Amory Lovins, Adjunct Professor of Civil and Environmental Engineering, Stanford University

  • Nuclear power has been proposed as a clean energy option necessary to fighting climate change. Putting aside any questions about the safety of nuclear operations, spent fuel management, decommissioning, proliferation, security, etc., and focusing solely on the economics of nuclear power vs. renewables, the appeal of nuclear power as a climate solution falls at the first hurdle: it has no business case.
  • Modern renewables have nearly quadrupled their output in the past decade. U.S. renewable energy sources, mostly hydropower, wind and solar, have surpassed electricity production from coal and nuclear power, including nuclear’s current and historic peak output.
  • Using U.S. electricity four times more efficiently by 2050—using only 2010 technologies—would cost only a tenth as much as buying retail electricity today, yet would quadruple the share of electricity needs met by a given amount of renewable generation. Yet most states still reward utilities for selling more electricity and penalize them for cutting electricity bills.
  • Most new nuclear reactors are being built in China, but that ambitious program is missing its targets and losing favor with the Chinese government because modern renewables are bigger, faster, and far cheaper. China doubled its renewable capacity additions last year, adding more wind power than the entire world added the year before.
  • Over 80 percent of the world’s net capacity additions in 2020 were renewable energy sources (91 percent of them solar and wind power), mainly due to their plummeting unsubsidized costs. In contrast, world nuclear output stagnated, and coal power declined. [The International Energy Agency (IEA) expects the world’s renewable share of net capacity additions to average 95 percent during 2020–25.] Renewables are adding about as much global generating capacity every two days as nuclear power adds in a year.
  • Renewables, including hydropower, produced 29 percent of the world’s electricity last year, and IEA forecasts their share to rise to 47–72 percent by 2040, while the share for nuclear stagnates around its current 10 percent.
  • Comparing global growth trends and their effects over the past decade, IEA found that renewables have reduced carbon emissions six times more than coal-to-gas fuel switching and five times more than nuclear growth.
  • Next year, Germany will finish its long-planned phase-out of nuclear energy while cutting fossil fuel generation, and its GHG emissions have fallen dramatically.
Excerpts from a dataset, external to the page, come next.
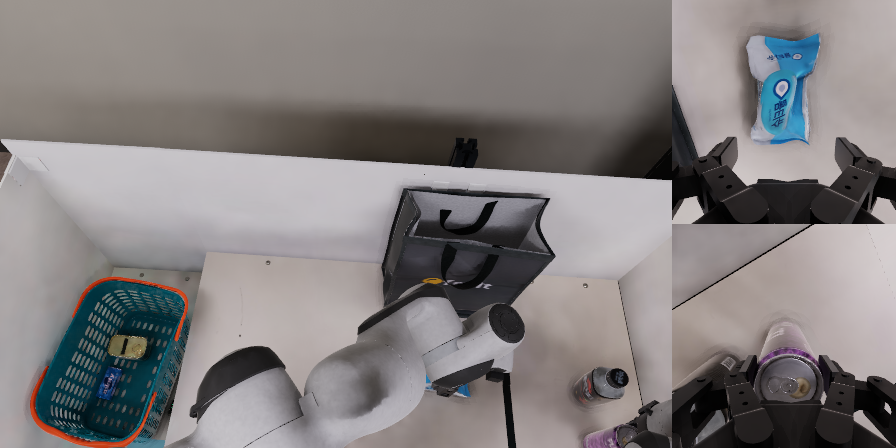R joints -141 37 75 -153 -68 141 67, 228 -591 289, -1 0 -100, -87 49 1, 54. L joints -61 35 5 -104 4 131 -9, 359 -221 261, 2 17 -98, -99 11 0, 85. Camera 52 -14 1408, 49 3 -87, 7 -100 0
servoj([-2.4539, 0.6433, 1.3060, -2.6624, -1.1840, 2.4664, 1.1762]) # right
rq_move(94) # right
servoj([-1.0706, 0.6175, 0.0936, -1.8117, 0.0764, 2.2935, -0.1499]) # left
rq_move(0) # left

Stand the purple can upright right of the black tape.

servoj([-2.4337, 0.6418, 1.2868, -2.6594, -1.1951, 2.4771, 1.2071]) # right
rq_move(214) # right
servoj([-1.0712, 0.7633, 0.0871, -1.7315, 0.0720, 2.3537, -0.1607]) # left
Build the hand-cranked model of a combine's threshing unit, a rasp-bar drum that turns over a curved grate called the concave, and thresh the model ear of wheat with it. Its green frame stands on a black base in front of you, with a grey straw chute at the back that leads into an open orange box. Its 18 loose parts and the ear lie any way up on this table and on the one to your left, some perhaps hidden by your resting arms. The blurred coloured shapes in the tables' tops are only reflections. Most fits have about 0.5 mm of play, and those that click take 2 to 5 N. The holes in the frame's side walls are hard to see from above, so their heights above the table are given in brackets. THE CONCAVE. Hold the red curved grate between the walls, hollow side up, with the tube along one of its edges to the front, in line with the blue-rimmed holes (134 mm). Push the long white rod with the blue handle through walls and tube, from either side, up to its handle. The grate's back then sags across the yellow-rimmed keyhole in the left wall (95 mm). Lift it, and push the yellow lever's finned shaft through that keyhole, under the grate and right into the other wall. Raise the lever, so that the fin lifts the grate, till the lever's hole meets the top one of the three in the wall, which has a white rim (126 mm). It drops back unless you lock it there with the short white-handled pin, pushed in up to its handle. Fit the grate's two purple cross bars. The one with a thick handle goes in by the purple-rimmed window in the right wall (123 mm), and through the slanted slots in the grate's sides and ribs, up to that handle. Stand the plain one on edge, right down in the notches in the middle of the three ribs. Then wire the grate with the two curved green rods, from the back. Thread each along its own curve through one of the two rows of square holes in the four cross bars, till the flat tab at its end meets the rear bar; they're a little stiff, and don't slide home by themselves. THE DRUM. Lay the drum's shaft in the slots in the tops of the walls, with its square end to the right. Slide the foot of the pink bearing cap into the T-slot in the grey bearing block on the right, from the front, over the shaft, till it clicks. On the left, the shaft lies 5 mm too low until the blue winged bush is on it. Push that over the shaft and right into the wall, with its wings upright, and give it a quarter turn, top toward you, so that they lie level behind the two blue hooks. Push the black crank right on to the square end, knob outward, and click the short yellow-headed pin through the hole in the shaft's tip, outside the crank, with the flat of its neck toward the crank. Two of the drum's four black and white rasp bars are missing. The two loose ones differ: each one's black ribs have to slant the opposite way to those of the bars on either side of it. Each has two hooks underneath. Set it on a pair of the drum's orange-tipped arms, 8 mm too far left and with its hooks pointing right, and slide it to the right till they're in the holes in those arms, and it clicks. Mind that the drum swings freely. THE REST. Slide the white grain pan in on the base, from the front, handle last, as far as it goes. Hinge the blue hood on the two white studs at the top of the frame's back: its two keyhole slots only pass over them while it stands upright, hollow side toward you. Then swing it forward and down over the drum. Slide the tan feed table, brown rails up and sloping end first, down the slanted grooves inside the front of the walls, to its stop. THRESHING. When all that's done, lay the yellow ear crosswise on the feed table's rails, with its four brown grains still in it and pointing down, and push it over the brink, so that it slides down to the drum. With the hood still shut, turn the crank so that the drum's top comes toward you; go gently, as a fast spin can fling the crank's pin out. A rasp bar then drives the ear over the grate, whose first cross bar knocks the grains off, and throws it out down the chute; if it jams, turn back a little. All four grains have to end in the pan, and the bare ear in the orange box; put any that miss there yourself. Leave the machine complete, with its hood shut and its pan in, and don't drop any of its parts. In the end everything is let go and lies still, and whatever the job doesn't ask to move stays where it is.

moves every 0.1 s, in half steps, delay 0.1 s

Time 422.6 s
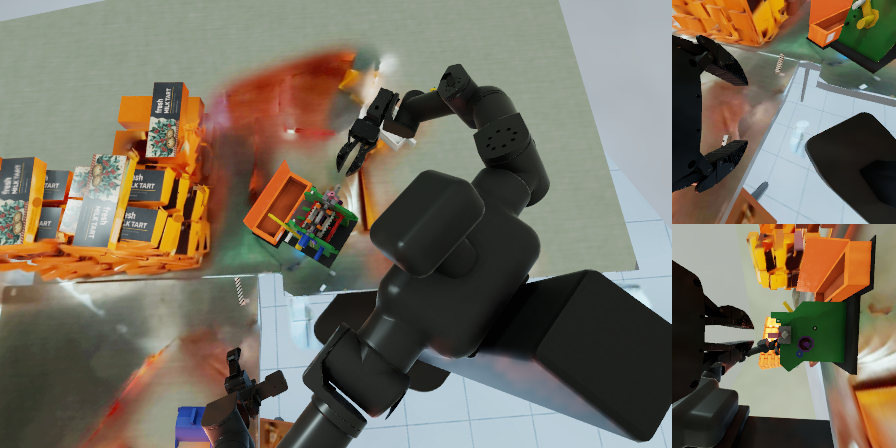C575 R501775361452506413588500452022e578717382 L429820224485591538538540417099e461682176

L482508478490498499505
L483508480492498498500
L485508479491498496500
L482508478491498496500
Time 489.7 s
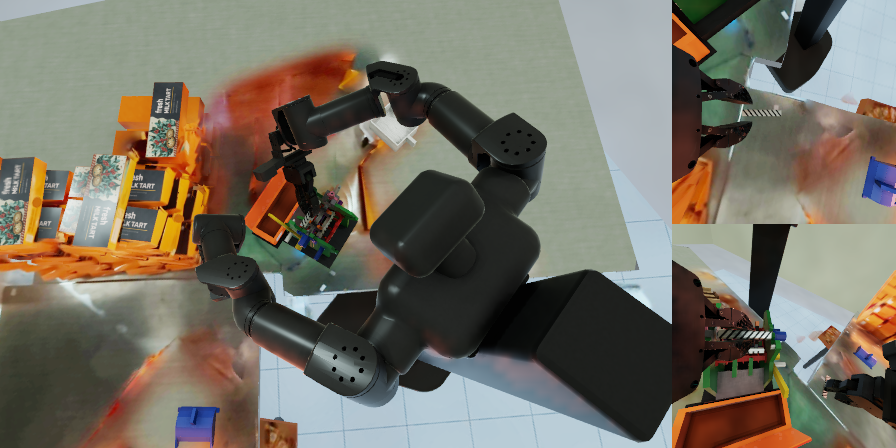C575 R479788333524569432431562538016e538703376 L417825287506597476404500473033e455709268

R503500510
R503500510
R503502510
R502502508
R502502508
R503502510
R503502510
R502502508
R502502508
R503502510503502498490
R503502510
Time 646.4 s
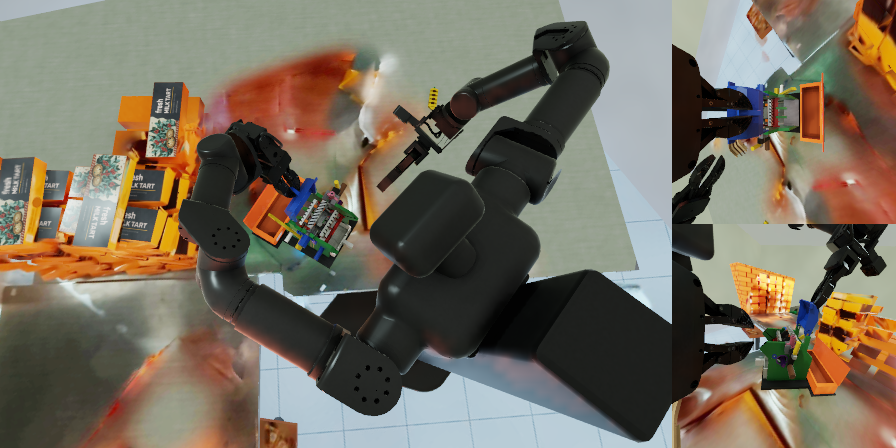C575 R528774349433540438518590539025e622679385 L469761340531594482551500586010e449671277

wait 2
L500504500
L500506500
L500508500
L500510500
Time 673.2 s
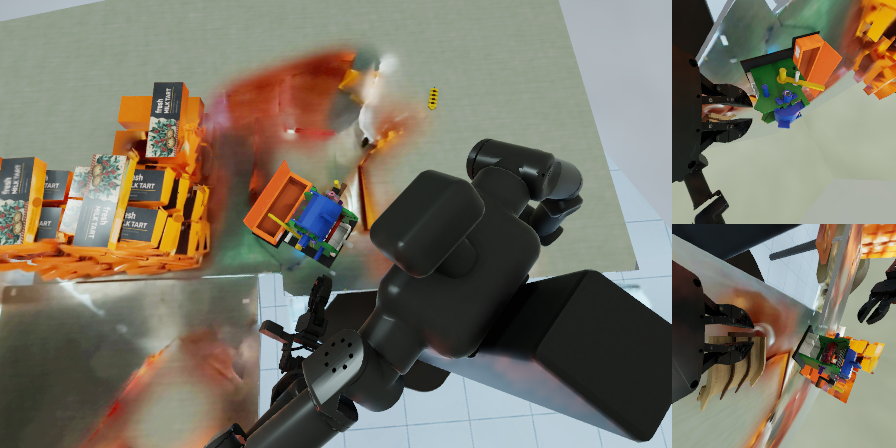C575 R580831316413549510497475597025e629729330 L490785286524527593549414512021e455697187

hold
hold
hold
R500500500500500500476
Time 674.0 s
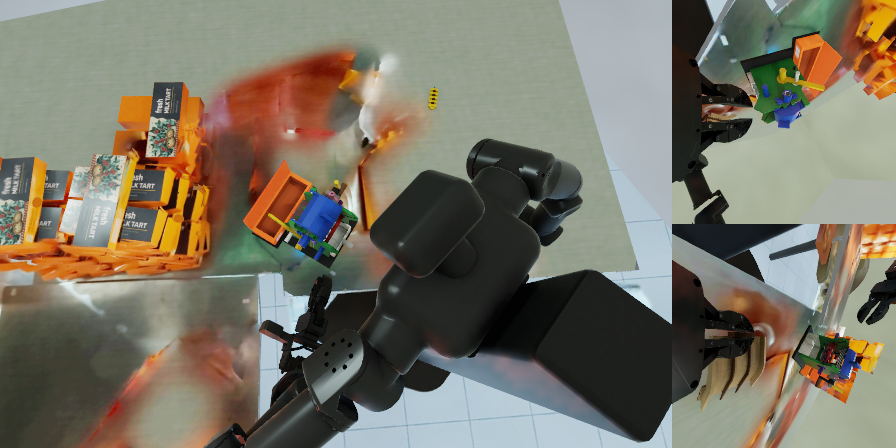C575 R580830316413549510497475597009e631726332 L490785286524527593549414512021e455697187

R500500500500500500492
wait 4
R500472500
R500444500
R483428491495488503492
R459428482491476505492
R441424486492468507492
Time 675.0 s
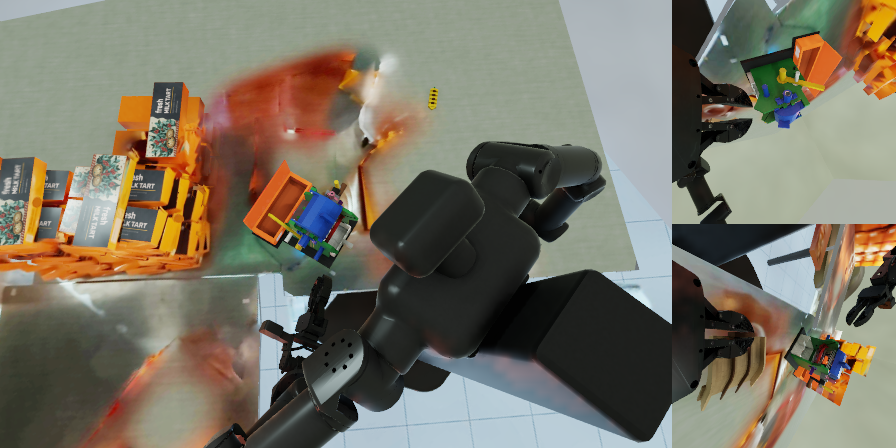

Reductions in German fossil-fuel and nuclear generation have been more than offset by decreases in consumption [higher efficiency] and increases in renewable energy generation. As a result, German national greenhouse gas emissions fell by 53 percent over the past decade. The German power sector met its 2020 climate target in 2019, before the pandemic, with five percentage points to spare.
  • Japan is on a similar trajectory. Over a third of Japan’s nuclear capacity has closed, and the rest remains in limbo. Nuclear output before the Fukushima disaster has been more than replaced by electricity savings and renewables, both of which are accelerating in growth. Japan has already achieved the renewable fraction of electricity (23 percent) it officially targeted for a decade from now.
  • Since nuclear plants can no longer win in the marketplace, nuclear plant owners often seek and get major new subsidies or preferences from politicians, which is misdescribed as “keeping the nuclear option open.” This displaces opportunities for renewables and efficiency.
  • Operating existing nuclear plants costs more than new modern renewables, with or without their temporary subsidies. Renewable prices are expected to decline further for decades to come.
    • Closing a nuclear plant and replacing it with renewables or efficiency would save several times as much carbon as continuing to run the nuclear plant. Nuclear plant owners could volunteer, regulators could require, or markets could elicit that substitution.
    • As we close coal plants to save carbon directly, we should also close distressed nuclear plants and reinvest their operating costs in cheaper options to save carbon. Replacing a closed nuclear plant with efficiency or renewables would only take one to three years. State-level experience shows that any temporary increase in gas-fired generation during that changeover will be more than made up by greater carbon savings later made by efficiency and renewables, since they cost less than running a gas plant and thus save more carbon per dollar.
  • Initially, small modular nuclear reactors (SMRs) would produce electricity at about twice the cost of today’s light-water reactors, which in turn are three to eight times costlier than modern renewables (and five to 10 times costlier than on-site efficiency). At least the former gap will about double by the time SMRs could scale up. Multiplying those cost differences, and taking into account the foreseeable doubling of the gap, mass production would need to make SMRs about 12–32 times cheaper before they could compete with renewables. That’s completely implausible. Nuclear reactors do not scale down well economically, but small modular renewables do, and have decades’ head start on exploiting their economies of scale. SMRs cannot catch up.
  • New reactor types or fuel cycles cannot help either, because reactors’ non-nuclear systems—which account for most of their prohibitive capital cost—are so uncompetitive by themselves that the nuclear companies would have no business case even if the nuclear parts of the power plant were free.
  • SMRs divert investment and time from off-the-shelf competing technologies that have already proven rapidly scalable and garner half a trillion dollars of private investment each year.
  • Continuing to operate existing nuclear plants is not climate-effective. In modern and competitive power grids, nuclear power offers no benefits for grid reliability or resilience, but on the contrary reduces flexibility and blocks cheaper renewables that have been proven [especially in Europe] to yield economical and highly reliable power supplies.
  • To help protect the climate (and customers), any energy technology must not only be carbon-free but also be climate-effective—saving the most carbon per dollar and per year. Nuclear power empirically fails both those tests.
  • [For all these reasons, nuclear power is not a climate solution. In fact, by diverting resources-money, time, focus-away from renewables, buying new reactors, or just operating most if not all existing ones, will make climate change worse.]

 

Q&A Session

Today was the first meeting of the White House Environmental Justice Advisory Council. Climate change challenges and solutions will obviously be central to this council. Do you have any comments about this first meeting and any suggestions to the people participating in it?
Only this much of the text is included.